In addition, the team reviewed the licensees calculations that determined the minimum voltages at KC Pump 1A1 motor terminals for design basis conditions. The team also reviewed the licensees calculations that established the device settings for protection of the motor to confirm that premature trips would be precluded under design basis conditions, without unduly compromising motor protection. The team reviewed the installation, preventive, and corrective maintenance procedures for medium voltage circuit breakers. These procedures were compared to the vendor manual to verify consistency with vendor recommendations. The team performed a partial system walk-down of the four KV breakers to inspect the material and environmental conditions. In addition, using system health reports and data compiled by the licensee, the team reviewed the plant-wide operating history for the associated circuit breaker types to assess the failure history and operating experience over the past five years.

b. Findings

No findings of significance were identified.

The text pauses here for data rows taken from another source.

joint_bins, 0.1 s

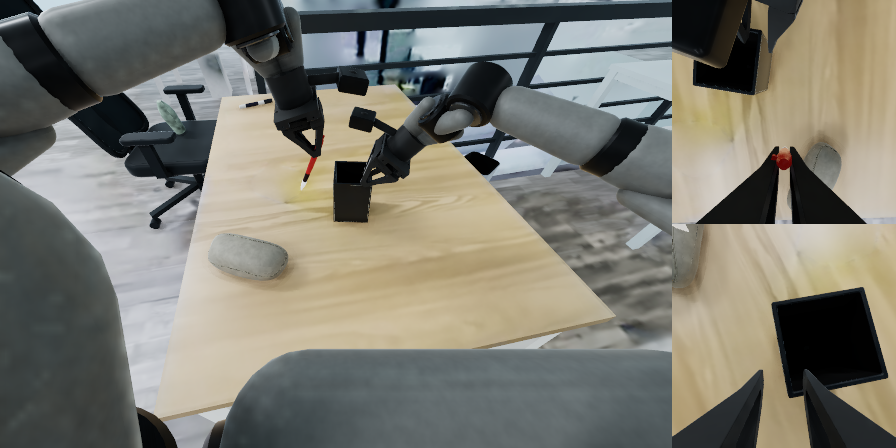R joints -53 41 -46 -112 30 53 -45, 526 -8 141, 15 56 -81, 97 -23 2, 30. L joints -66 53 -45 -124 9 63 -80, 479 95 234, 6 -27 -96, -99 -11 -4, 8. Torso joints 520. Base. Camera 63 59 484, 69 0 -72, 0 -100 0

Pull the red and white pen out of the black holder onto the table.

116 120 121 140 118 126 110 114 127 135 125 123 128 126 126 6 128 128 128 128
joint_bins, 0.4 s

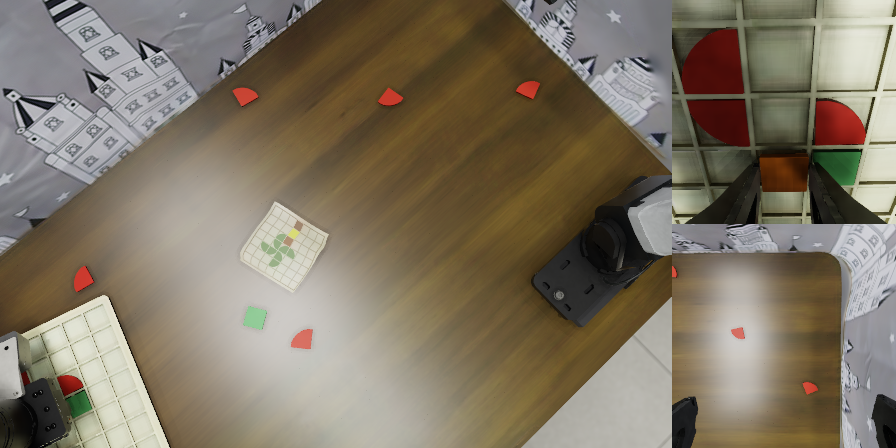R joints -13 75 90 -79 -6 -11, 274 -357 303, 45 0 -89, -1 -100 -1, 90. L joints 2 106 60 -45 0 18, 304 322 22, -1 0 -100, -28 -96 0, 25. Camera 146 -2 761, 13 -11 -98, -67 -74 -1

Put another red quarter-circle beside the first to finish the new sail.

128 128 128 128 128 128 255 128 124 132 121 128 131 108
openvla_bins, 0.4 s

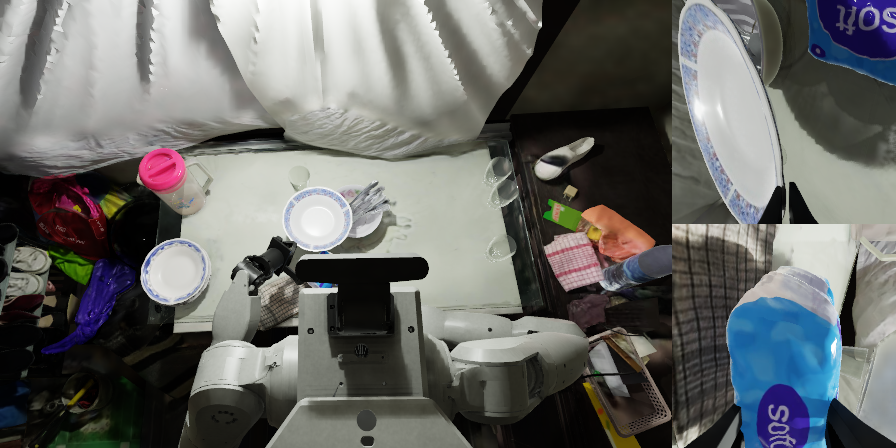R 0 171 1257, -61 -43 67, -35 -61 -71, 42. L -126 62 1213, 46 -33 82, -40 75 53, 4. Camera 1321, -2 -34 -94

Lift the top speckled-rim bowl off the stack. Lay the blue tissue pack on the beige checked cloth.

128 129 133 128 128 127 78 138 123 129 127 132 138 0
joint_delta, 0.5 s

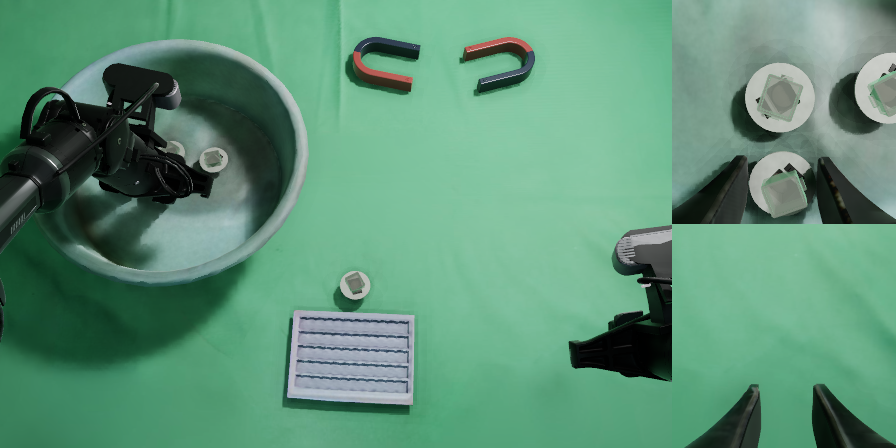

.2.1.3 Refueling Water Storage Tank (FWST) Supply Check Valve to ND Pumps

a. Inspection Scope

The team reviewed the design, installed orientation, PT procedures and results, WOs, and industry operating experience for FWST check valves 1(2)FW-28 to verify the licensees actions to detect material and performance degradation. PIP corrective actions and system health reports were reviewed to verify that degradation was being monitored. The team reviewed the check valve preventive maintenance program and the vendor recommendations to verify proper installation and testing requirements.

b. Findings

No findings of significance were identified.

.2.1.4 High Pressure Recirculation Motor Operated Valve (Piggyback mode)

a. Inspection Scope

The team reviewed the UFSAR, TS, DBD, calculations, vendor recommendations, and PTs for motor operated valve (MOV) 1ND-58A to verify that design assumptions had been appropriately translated into design calculations, installed configuration, procedures, and acceptance criteria. PTs and test results were reviewed to verify that process medium will be available and unimpeded during accident or event conditions and to verify that individual tests and analyses validate integrated system operation under accident conditions. The team reviewed design changes and system health reports to verify that the performance capability of the valve had not been degraded through system modifications. Applicable industry operating experience items were reviewed to verify that insights had been applied to the system and component.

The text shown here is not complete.